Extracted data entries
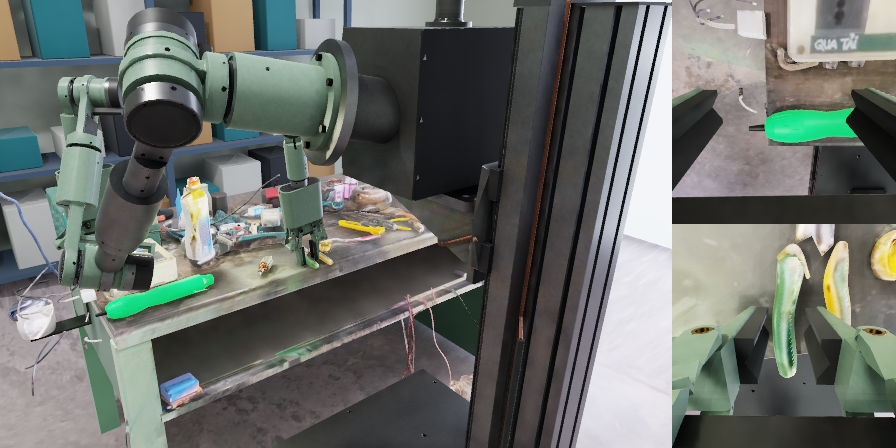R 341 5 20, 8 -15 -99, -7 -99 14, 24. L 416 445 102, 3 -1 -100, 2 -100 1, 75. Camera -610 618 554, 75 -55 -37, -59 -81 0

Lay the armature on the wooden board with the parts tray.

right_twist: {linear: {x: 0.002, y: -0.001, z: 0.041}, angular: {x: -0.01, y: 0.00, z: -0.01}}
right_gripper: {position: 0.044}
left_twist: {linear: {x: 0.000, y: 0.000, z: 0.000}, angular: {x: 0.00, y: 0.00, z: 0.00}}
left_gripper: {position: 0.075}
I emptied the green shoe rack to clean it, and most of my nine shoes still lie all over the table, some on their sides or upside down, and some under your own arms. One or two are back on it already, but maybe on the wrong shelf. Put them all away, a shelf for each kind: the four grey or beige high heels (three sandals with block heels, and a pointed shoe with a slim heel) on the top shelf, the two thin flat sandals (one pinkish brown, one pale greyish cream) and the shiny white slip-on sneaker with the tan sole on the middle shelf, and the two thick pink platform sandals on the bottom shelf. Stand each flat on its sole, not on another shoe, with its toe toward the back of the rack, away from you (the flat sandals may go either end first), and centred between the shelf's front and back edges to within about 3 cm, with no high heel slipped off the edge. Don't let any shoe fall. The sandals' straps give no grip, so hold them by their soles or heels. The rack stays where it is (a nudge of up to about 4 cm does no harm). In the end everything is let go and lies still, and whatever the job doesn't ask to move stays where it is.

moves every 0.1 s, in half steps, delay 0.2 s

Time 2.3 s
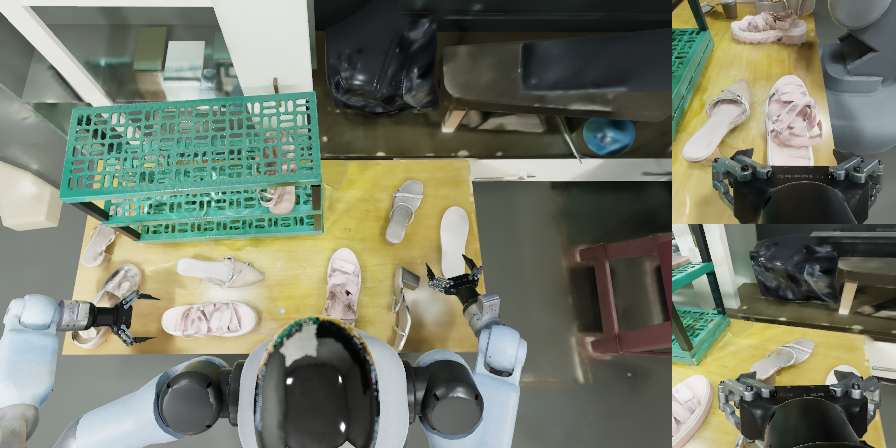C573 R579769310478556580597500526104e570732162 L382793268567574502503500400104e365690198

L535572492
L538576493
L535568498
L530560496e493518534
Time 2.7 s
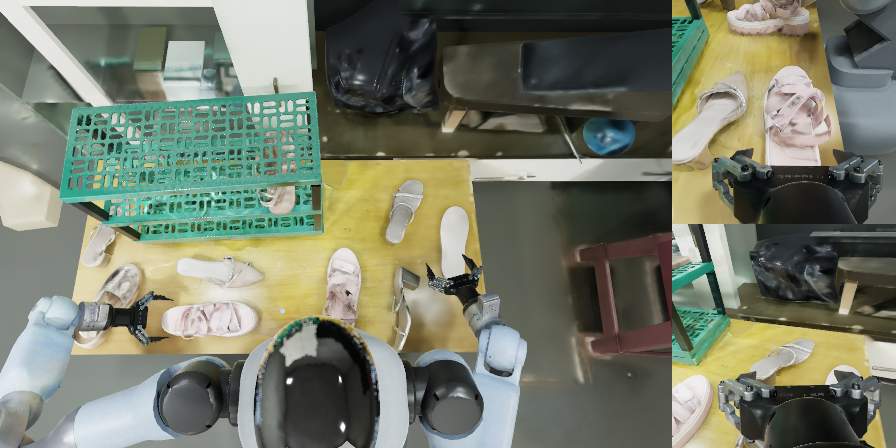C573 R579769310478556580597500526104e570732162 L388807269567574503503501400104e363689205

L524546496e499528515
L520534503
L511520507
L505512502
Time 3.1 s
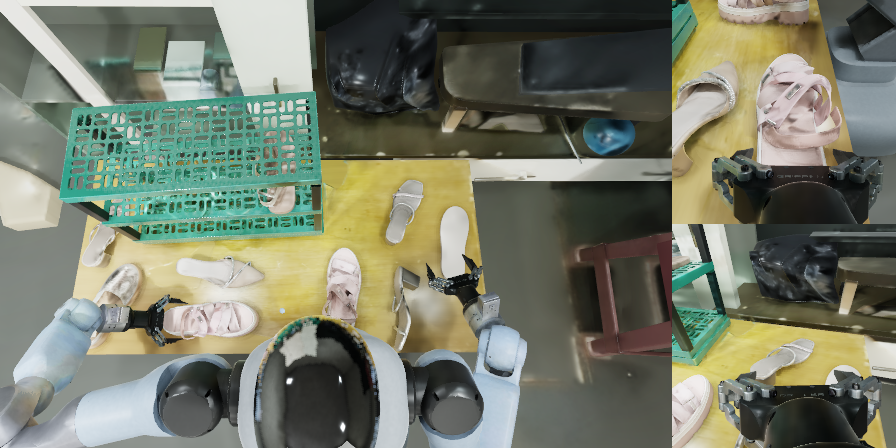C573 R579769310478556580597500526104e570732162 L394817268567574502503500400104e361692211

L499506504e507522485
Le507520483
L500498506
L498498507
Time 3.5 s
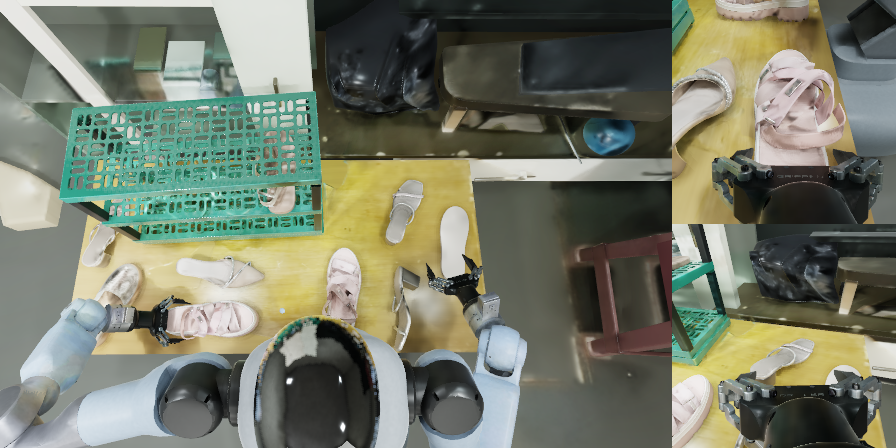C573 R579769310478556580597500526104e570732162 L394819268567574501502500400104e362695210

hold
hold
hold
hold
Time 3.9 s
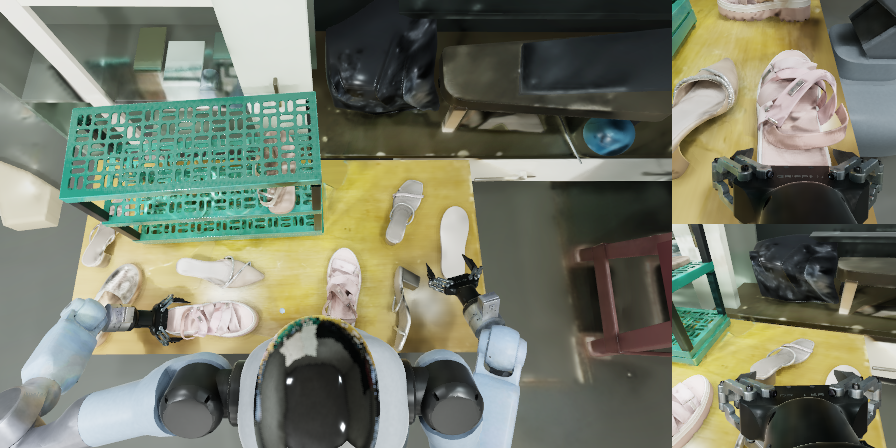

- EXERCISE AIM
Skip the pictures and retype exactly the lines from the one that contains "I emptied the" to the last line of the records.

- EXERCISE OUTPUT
I emptied the green shoe rack to clean it, and most of my nine shoes still lie all over the table, some on their sides or upside down, and some under your own arms. One or two are back on it already, but maybe on the wrong shelf. Put them all away, a shelf for each kind: the four grey or beige high heels (three sandals with block heels, and a pointed shoe with a slim heel) on the top shelf, the two thin flat sandals (one pinkish brown, one pale greyish cream) and the shiny white slip-on sneaker with the tan sole on the middle shelf, and the two thick pink platform sandals on the bottom shelf. Stand each flat on its sole, not on another shoe, with its toe toward the back of the rack, away from you (the flat sandals may go either end first), and centred between the shelf's front and back edges to within about 3 cm, with no high heel slipped off the edge. Don't let any shoe fall. The sandals' straps give no grip, so hold them by their soles or heels. The rack stays where it is (a nudge of up to about 4 cm does no harm). In the end everything is let go and lies still, and whatever the job doesn't ask to move stays where it is.

moves every 0.1 s, in half steps, delay 0.2 s

Time 2.3 s
C573 R579769310478556580597500526104e570732162 L382793268567574502503500400104e365690198

L535572492
L538576493
L535568498
L530560496e493518534
Time 2.7 s
C573 R579769310478556580597500526104e570732162 L388807269567574503503501400104e363689205

L524546496e499528515
L520534503
L511520507
L505512502
Time 3.1 s
C573 R579769310478556580597500526104e570732162 L394817268567574502503500400104e361692211

L499506504e507522485
Le507520483
L500498506
L498498507
Time 3.5 s
C573 R579769310478556580597500526104e570732162 L394819268567574501502500400104e362695210

hold
hold
hold
hold
Time 3.9 s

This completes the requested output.